Dabei handelt es sich um Enterococcus faecium, ein an sich normalerweise relativ harmloses Bakterium, das jedoch vornehmlich in den Krankenhäusern eine Resistenz gegen Antibiotika entwickelt hat und zu einer der häufigsten Ursache von Infektionen in Krankenhäusern wurde. In manchen Fällen können die Infektionen auch lebensgefährdend sein, besonders bei Patienten, die unter einer Immunschwäche leiden. Schon 1989 wurden Bakterien dieser Art entdeckt, die nicht nur gegen Penicillin resistent waren, sondern auch gegen das Antibiotikum Vancomycin, das letzte Mittel, zu dem man greift. Deswegen werden diese Bakterien auch als "Superbugs" bezeichnet. Zwischen 1989 und 1993 sind die Fälle mit Infektionen durch Enterococcus-Bakterien, die gegen Vancomycin resistent sind, um das Zwanzigfache angewachsen. Man nimmt an, dass für die Entwicklung der Resistenz bestimmte Proteine verantwortlich sind, die durch neue Gene erzeugt werden. Mit der Sequenzierung des Genoms erhofft man sich neue Erkenntnisse über Möglichkeiten, die Bakterien wirksamer bekämpfen zu können. Zunächst aber müssen erst einmal die angenommenen 3000 Gene lokalisiert werden.

Natürlich aber dient dieser Geschwindigkeitsrekord auch dem Nachweis, dass die mit öffentlichen Geldern geförderte Wissenschaft durchaus noch mit der Privatwirtschaft konkurrieren kann. Bei der Sequenzierung des menschlichen Genoms ist es zwischen dem internationalen Human Genome Project und vor allem der Firma Celera zu einem Konflikt gekommen, bei dem es nicht nur darum geht, wer schneller das menschliche Erbgut analysiert, sondern auch, welche Methode genauer ist und wie die Sequenzierungsdaten veröffentlicht werden.

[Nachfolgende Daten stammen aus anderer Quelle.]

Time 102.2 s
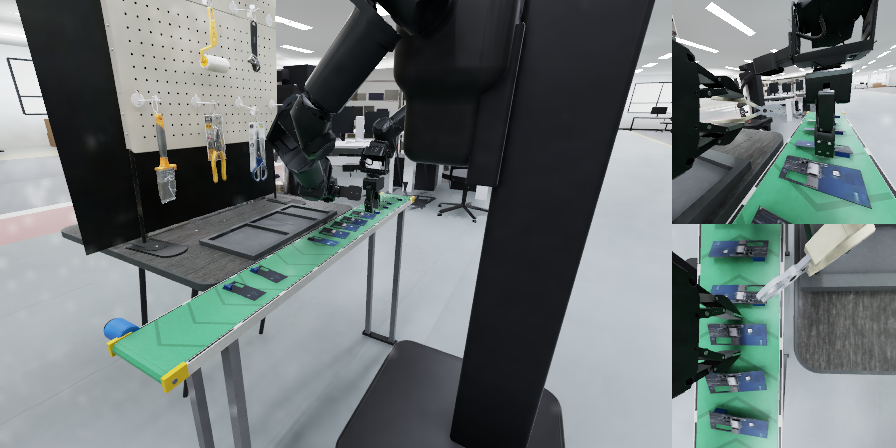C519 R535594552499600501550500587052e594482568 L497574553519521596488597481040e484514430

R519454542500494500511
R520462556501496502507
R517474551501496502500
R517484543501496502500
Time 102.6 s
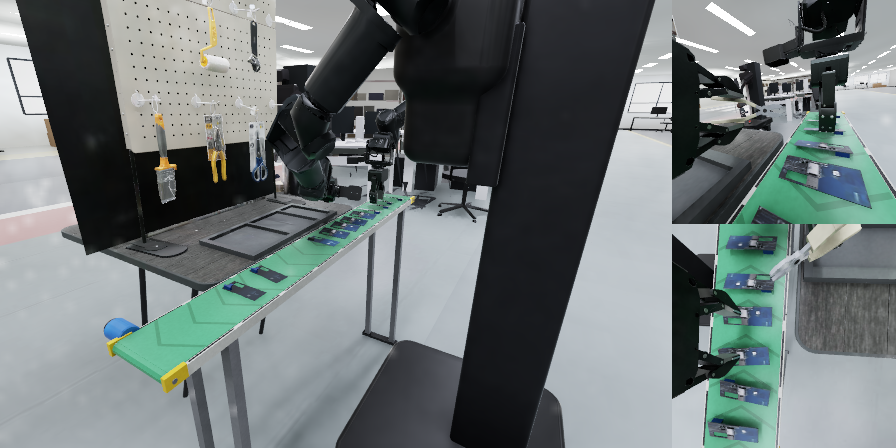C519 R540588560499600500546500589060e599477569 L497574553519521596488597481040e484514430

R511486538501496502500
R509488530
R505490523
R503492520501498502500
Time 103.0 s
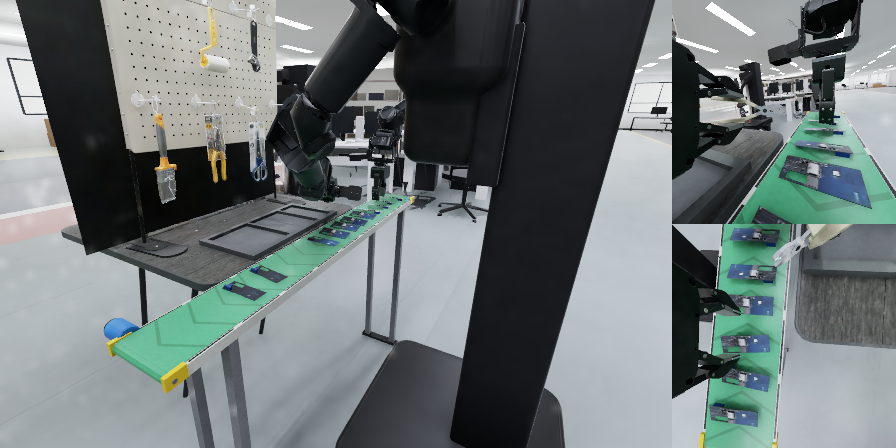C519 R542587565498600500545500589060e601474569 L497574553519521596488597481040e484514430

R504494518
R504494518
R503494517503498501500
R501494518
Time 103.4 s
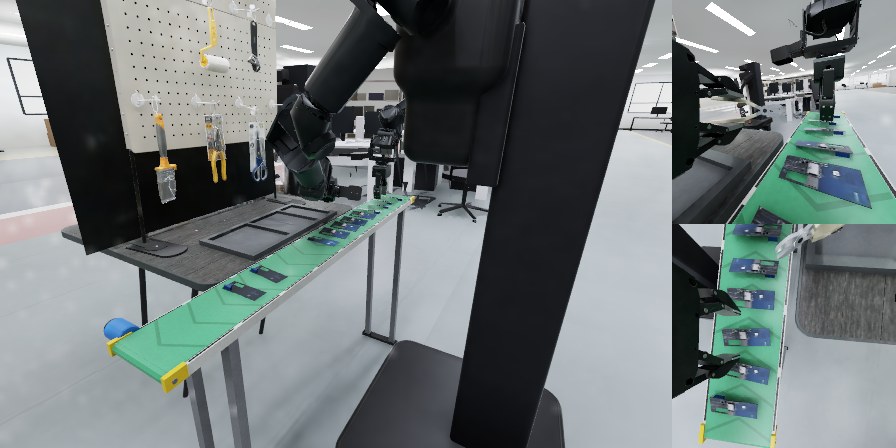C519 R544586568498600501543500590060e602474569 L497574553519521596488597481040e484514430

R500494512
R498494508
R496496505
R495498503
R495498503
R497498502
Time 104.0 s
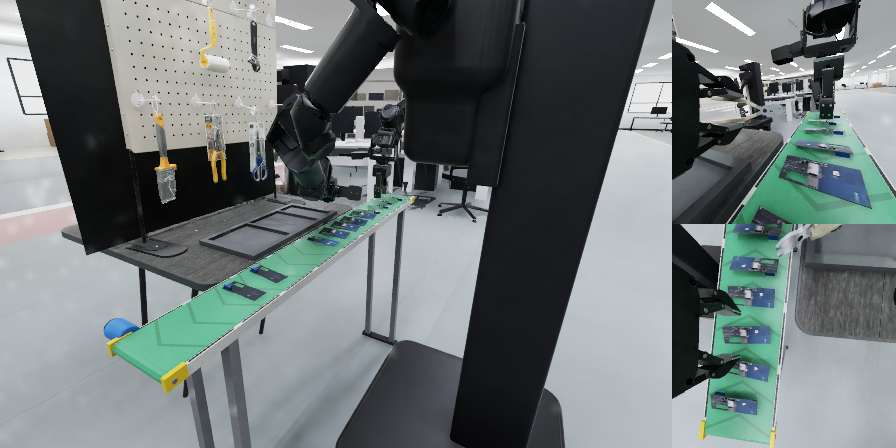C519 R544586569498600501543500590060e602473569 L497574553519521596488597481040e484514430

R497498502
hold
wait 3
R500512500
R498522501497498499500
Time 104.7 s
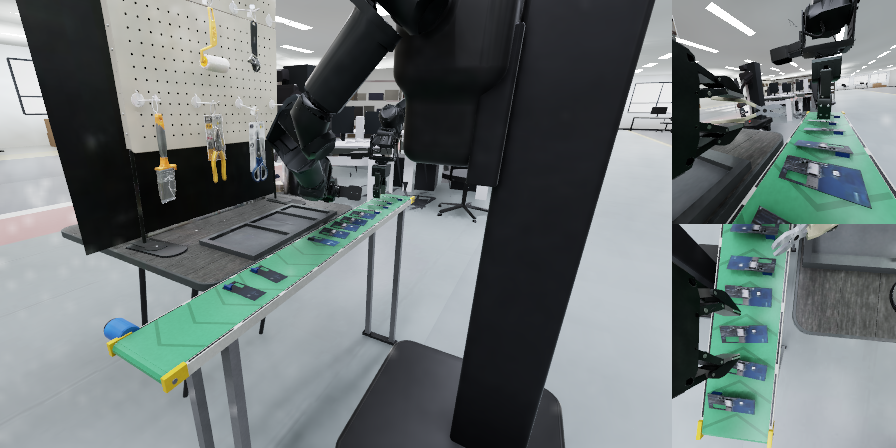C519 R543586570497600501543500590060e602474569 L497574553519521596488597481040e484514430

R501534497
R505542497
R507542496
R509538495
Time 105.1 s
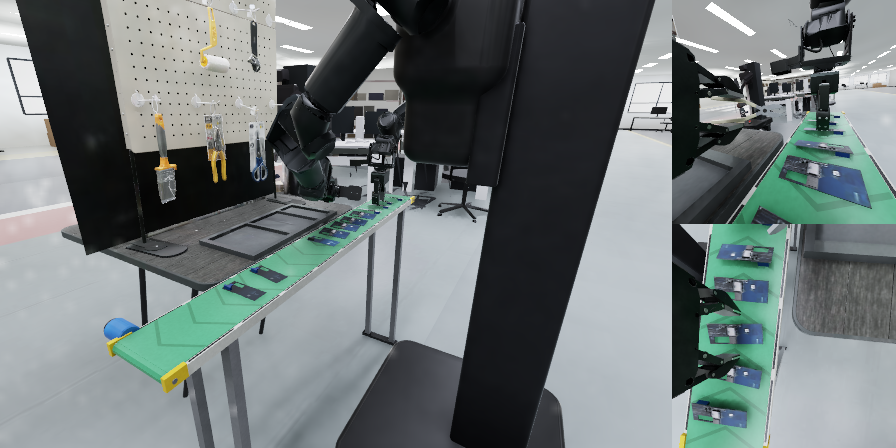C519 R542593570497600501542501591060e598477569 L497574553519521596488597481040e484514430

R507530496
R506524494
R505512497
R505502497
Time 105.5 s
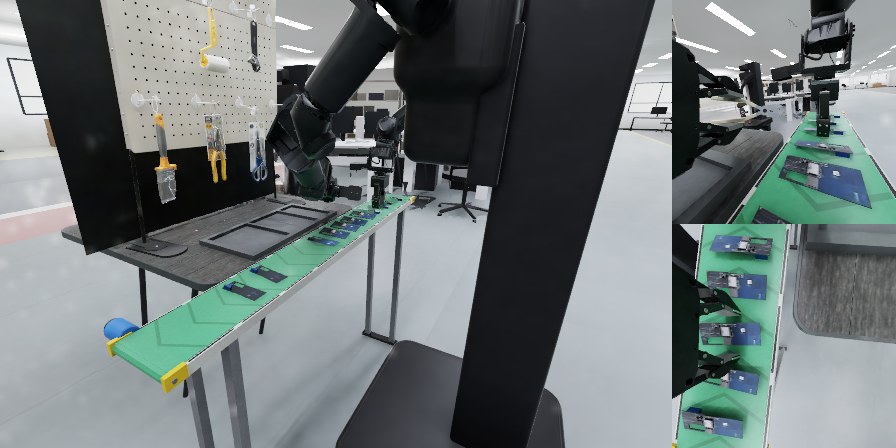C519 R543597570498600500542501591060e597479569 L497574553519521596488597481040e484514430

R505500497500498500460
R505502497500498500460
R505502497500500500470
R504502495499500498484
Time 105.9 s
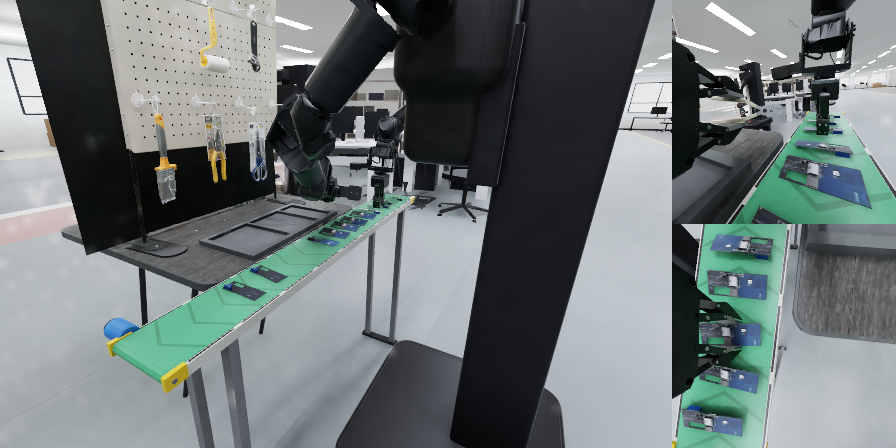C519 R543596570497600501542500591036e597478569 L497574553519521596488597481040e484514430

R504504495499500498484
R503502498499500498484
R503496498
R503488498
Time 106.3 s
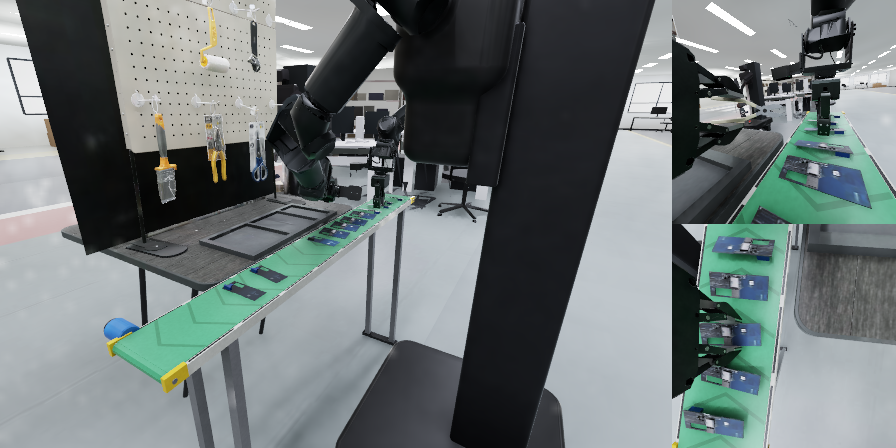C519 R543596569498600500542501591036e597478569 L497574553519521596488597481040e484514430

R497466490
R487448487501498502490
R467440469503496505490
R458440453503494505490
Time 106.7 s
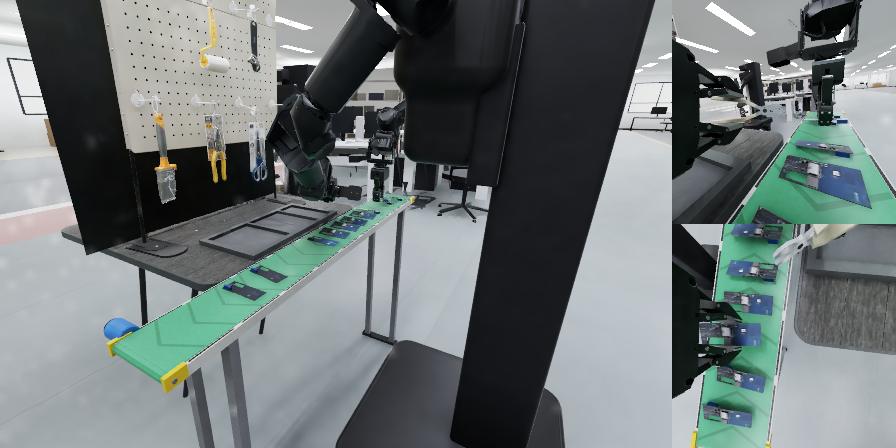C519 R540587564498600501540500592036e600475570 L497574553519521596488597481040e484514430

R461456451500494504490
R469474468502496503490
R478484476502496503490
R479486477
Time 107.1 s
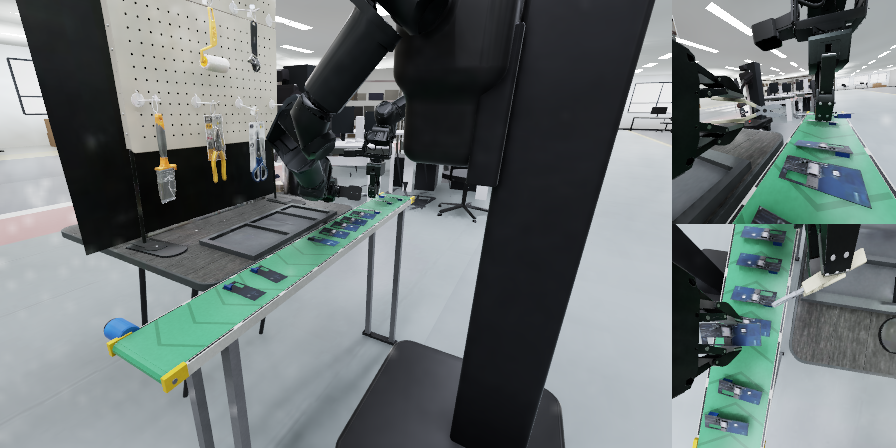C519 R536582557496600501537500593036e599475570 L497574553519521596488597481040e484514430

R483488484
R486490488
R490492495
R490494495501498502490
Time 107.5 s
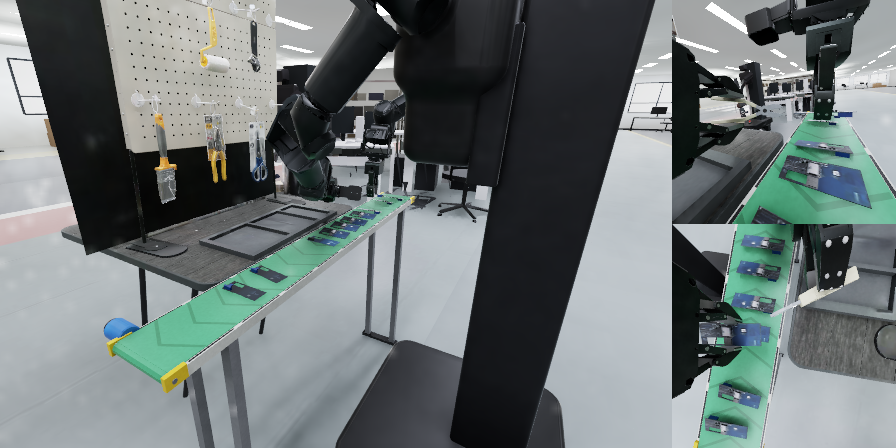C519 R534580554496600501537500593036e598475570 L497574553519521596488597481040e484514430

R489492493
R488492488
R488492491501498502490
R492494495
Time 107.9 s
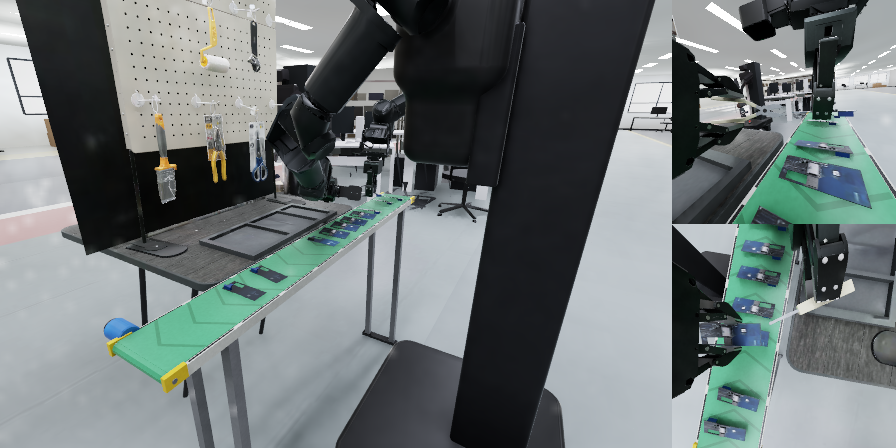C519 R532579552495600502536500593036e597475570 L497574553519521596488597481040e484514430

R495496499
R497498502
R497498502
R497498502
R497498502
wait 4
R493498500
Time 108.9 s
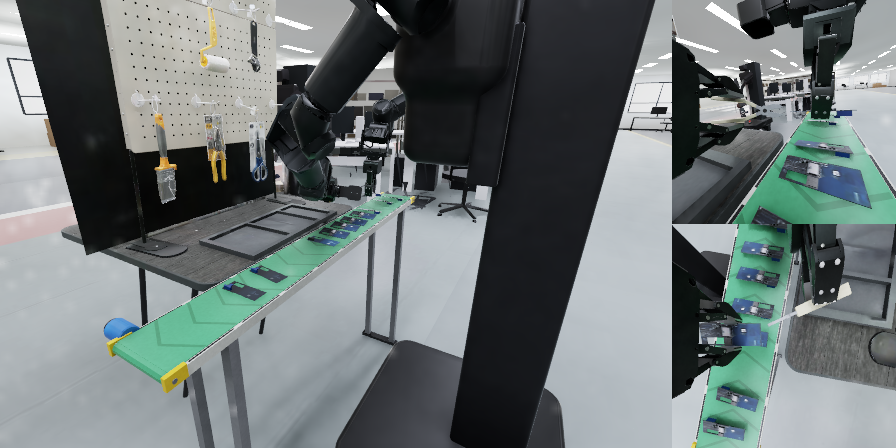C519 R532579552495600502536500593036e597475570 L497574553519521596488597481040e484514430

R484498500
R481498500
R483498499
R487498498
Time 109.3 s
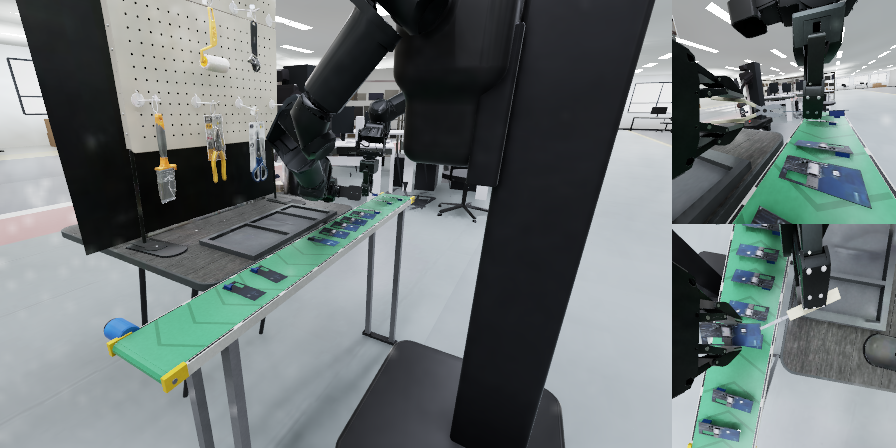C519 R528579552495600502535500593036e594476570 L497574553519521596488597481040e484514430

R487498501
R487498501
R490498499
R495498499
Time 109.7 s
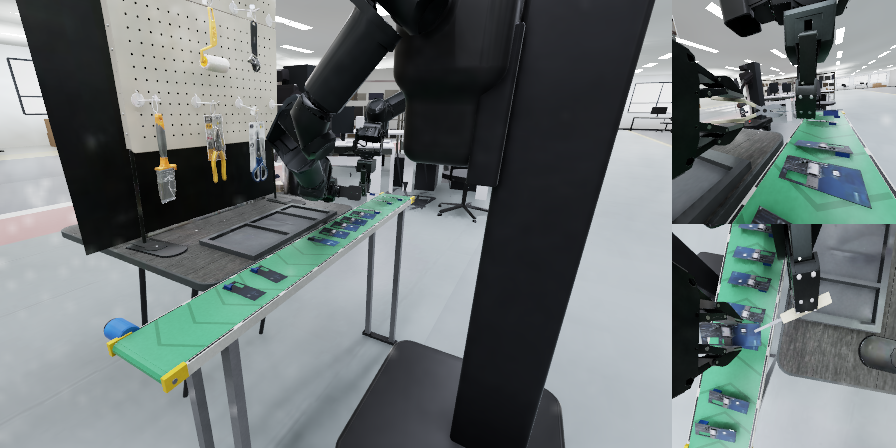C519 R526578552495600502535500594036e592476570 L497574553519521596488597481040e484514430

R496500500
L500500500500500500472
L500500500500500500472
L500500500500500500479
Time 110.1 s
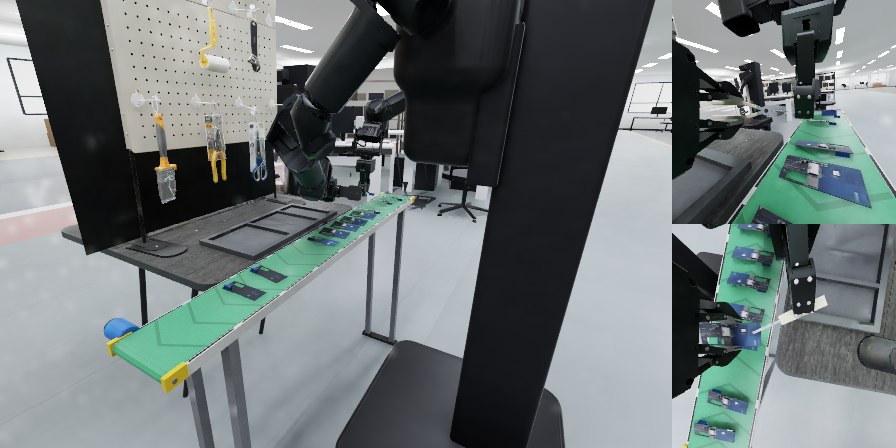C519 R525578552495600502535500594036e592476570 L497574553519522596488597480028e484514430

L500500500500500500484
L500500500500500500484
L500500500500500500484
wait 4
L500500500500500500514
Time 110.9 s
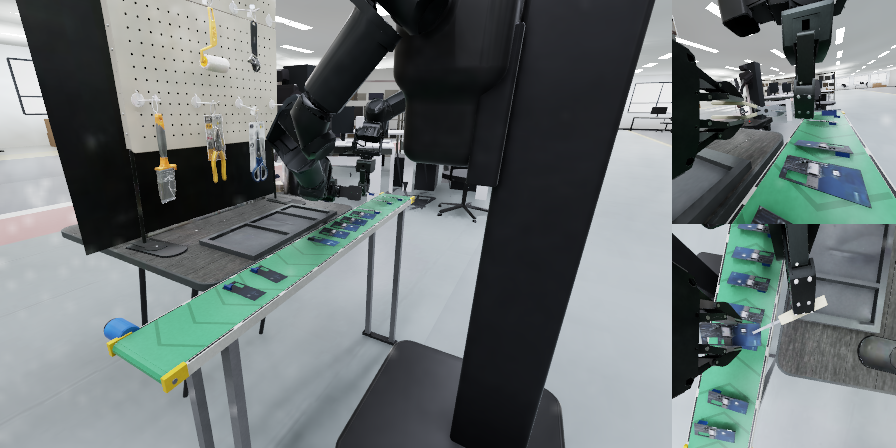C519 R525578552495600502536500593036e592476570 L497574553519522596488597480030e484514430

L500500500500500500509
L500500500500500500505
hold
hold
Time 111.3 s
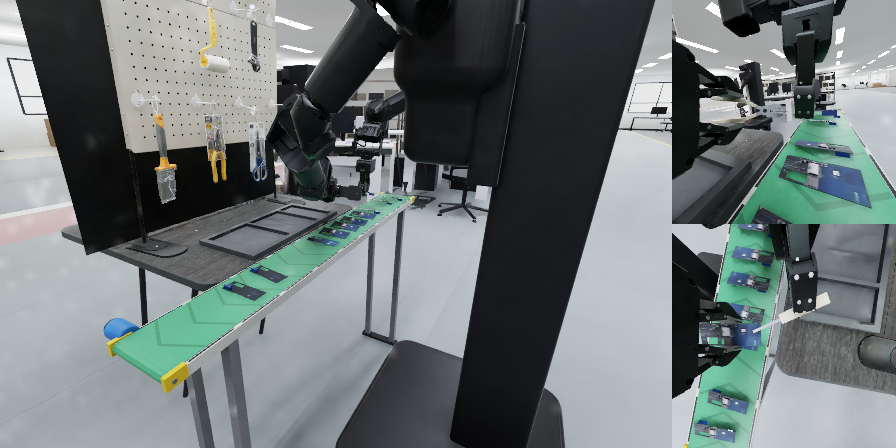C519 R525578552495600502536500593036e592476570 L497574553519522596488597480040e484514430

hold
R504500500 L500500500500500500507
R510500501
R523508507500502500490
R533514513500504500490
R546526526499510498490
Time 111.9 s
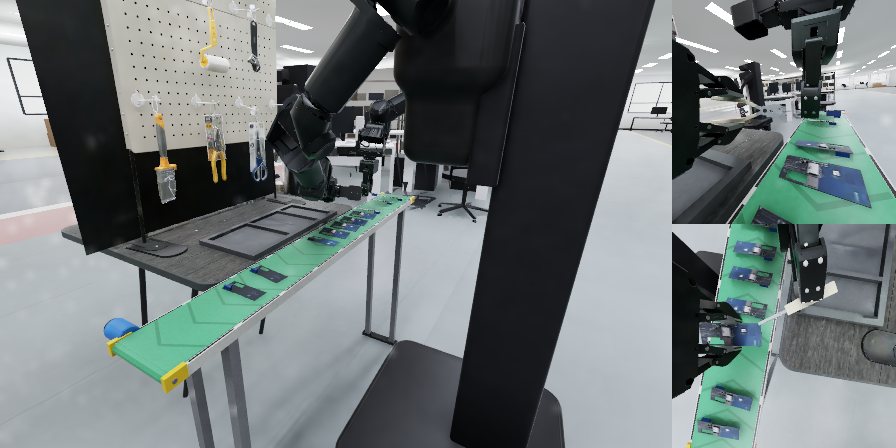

So verweist das Joint Genome Institute auch darauf, dass man erst vor drei Wochen eine vorläufige Version der Chromosomen 5, 16 und 19 des menschlichen Genoms fertiggestellt habe - und dass man eben das ganze Genom eines Bakteriums mit 2,8 Millionen Basenpaaren jetzt in nur einem Tag sequenzieren konnte. Stolz meint Elbert Branscomb, Direktor des JGI: "Ich habe schon immer gesagt, dass wir an einem Tag ein Bakterium sequenzieren können. Als ich gefragt wurde, ob wir bei der Arbeit an diesem Krankheitskeim mithelfen könnten, haben wir die Chance ergriffen, um sowohl unsere Leistungskraft zu demonstrieren, als auch der medizinischen Gemeinschaft einen nützlichen Dienst zu erweisen." Und auch der Energieminister Bill Richardson ergriff die Gelegenheit, um wohl mit einem Seitenblick auf die privatwirtschaftliche Konkurrenz zu sagen: "Diese neue Möglichkeit, schnell die DNA von Mikroorganismen zu sequenzieren, kann dafür eingesetzt werden, um den Wissenschaftlern eine gewaltige Menge grundlegender Daten über das Leben und die Welt der Bakterien zu geben."

Bakterien sind schließlich nicht nur Krankheitserreger, die man bekämpft, sondern auch in Zukunft immer wichtigere und damit kommerziell interessante Arbeitskräfte, die - gentechnisch verändert - beispielsweise zur Beseitigung von Umweltgiften oder zur Herstellung bestimmter Produkte eingesetzt werden können.